The immune response to itself (that is, the components of the body itself instead of the components of mobile genetic elements). Autoimmune immunity stems from the failure of self-defense mechanisms and non-discrimination.

Prokaryotic adaptive immune systems that create an immune memory Bank by integrating foreign genome fragments into CRISPR arrays and use them to recognize and inactivate cognac foreign nucleic acid.

As for exaptation, it is a set of biological function for a function that is different from the function for which it was chosen.

(HGT). Gene transfer between organisms by any means other than vertical transmission from parents to offspring.

(ICE). A diverse class of mobile genetic elements present in numerous bacteria that are integrated into bacterial chromosomes and inherited vertically but retain the ability to excise and move horizontally by conjugation.

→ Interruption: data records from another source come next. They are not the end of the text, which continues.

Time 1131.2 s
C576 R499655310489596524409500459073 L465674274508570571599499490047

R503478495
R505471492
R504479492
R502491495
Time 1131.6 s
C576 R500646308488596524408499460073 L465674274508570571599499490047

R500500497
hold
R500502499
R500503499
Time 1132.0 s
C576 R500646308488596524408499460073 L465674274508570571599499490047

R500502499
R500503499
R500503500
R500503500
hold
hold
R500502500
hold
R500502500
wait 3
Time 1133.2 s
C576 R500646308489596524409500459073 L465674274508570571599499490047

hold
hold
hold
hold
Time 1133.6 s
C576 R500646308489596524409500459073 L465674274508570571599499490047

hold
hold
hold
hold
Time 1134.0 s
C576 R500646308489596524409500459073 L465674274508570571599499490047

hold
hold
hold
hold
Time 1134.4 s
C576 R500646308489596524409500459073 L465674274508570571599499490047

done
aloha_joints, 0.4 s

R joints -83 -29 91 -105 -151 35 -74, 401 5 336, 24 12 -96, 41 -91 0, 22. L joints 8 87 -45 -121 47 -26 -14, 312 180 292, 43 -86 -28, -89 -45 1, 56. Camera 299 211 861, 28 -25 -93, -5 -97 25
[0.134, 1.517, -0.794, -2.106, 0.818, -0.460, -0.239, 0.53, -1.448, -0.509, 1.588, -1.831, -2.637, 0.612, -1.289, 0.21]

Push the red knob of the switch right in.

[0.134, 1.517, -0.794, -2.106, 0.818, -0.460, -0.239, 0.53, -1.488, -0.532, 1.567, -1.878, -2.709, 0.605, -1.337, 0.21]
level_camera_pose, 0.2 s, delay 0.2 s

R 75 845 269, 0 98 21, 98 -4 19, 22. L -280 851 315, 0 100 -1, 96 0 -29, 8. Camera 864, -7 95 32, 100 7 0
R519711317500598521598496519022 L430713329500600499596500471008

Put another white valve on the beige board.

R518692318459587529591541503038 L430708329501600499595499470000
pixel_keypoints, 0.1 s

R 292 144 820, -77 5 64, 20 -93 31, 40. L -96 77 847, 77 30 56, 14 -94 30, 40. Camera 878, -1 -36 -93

Viruses that, at the end of their breeding cycle, Lisa and kill the infected cell.

(IgE.) Genetic elements that are prone to change of location within a single genome (e.g. transposons) or to horizontal transmission between host cells (e.g. viruses and plasmids). Many IGE cover genes by mediating self-replication.

(RM systems). A variety of prokaryotic defense systems that contain various modification components (typically DNA methyltransferases) that modify and thus protect RNA, and restriction endonucleases that cleave to unmodified, foreign DNA.

Viruses that integrate into the host genome, forming proviruses, but retain the ability of induction with a subsequent cycle.

(TA modules). Genetic elements that consist of a toxin component (often a nuclease) and an antitoxin component that binds and transiently inactivates the toxin. When an antitoxin is inactivated, usually under stress, the toxin causes dormant cells or death.